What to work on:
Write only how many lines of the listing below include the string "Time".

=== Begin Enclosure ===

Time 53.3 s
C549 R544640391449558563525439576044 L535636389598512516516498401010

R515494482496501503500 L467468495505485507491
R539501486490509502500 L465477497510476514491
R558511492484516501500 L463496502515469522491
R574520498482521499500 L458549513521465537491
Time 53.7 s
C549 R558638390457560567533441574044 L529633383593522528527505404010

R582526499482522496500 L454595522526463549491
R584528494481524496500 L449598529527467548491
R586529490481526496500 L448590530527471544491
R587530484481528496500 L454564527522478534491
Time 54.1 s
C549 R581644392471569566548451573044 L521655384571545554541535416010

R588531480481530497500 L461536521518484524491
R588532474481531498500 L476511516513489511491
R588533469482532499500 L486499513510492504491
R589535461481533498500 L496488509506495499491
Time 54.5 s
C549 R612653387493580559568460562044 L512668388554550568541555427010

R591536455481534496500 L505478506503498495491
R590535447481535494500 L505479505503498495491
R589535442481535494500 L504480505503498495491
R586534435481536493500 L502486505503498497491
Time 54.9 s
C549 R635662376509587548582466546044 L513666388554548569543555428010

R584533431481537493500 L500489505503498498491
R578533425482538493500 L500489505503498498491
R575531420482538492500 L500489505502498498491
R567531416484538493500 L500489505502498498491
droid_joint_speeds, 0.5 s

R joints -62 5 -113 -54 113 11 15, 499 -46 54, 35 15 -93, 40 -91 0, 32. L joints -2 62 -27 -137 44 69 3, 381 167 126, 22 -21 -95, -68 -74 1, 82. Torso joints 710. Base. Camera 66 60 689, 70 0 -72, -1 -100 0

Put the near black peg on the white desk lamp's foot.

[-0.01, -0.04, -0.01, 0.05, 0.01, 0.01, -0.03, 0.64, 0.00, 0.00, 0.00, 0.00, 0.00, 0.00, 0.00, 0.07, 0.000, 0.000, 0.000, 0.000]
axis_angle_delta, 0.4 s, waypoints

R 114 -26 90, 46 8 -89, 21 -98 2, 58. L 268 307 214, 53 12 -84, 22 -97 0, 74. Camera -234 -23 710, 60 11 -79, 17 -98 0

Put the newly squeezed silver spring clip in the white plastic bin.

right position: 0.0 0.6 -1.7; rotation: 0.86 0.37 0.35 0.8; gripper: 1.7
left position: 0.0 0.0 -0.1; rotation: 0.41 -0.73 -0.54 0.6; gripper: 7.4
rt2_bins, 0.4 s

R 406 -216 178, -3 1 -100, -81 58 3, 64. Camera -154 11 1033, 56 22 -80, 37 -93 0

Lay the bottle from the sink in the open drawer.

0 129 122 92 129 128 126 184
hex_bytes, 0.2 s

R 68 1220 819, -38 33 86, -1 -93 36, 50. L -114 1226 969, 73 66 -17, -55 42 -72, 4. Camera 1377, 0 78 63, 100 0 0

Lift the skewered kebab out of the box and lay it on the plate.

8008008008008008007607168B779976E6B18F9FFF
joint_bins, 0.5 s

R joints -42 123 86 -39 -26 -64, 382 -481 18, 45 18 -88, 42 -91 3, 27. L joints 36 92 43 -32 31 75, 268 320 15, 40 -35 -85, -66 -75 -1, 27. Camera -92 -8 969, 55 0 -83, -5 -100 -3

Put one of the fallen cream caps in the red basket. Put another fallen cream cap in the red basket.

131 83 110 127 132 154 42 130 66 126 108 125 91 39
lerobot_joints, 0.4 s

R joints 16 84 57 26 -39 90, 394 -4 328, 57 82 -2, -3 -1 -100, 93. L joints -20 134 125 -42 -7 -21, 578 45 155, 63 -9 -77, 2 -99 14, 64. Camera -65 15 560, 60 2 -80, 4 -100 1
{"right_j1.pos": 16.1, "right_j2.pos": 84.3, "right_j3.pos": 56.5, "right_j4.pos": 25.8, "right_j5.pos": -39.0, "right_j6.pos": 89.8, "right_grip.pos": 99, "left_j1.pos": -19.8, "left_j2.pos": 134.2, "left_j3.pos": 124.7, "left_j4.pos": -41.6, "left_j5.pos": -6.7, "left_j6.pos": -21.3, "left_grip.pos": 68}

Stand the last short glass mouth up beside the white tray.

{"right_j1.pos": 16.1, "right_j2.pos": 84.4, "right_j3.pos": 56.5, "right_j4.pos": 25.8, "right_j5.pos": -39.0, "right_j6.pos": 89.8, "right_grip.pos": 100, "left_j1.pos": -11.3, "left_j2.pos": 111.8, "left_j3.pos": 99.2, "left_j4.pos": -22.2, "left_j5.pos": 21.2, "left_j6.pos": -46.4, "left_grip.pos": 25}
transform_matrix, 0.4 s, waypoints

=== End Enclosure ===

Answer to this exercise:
5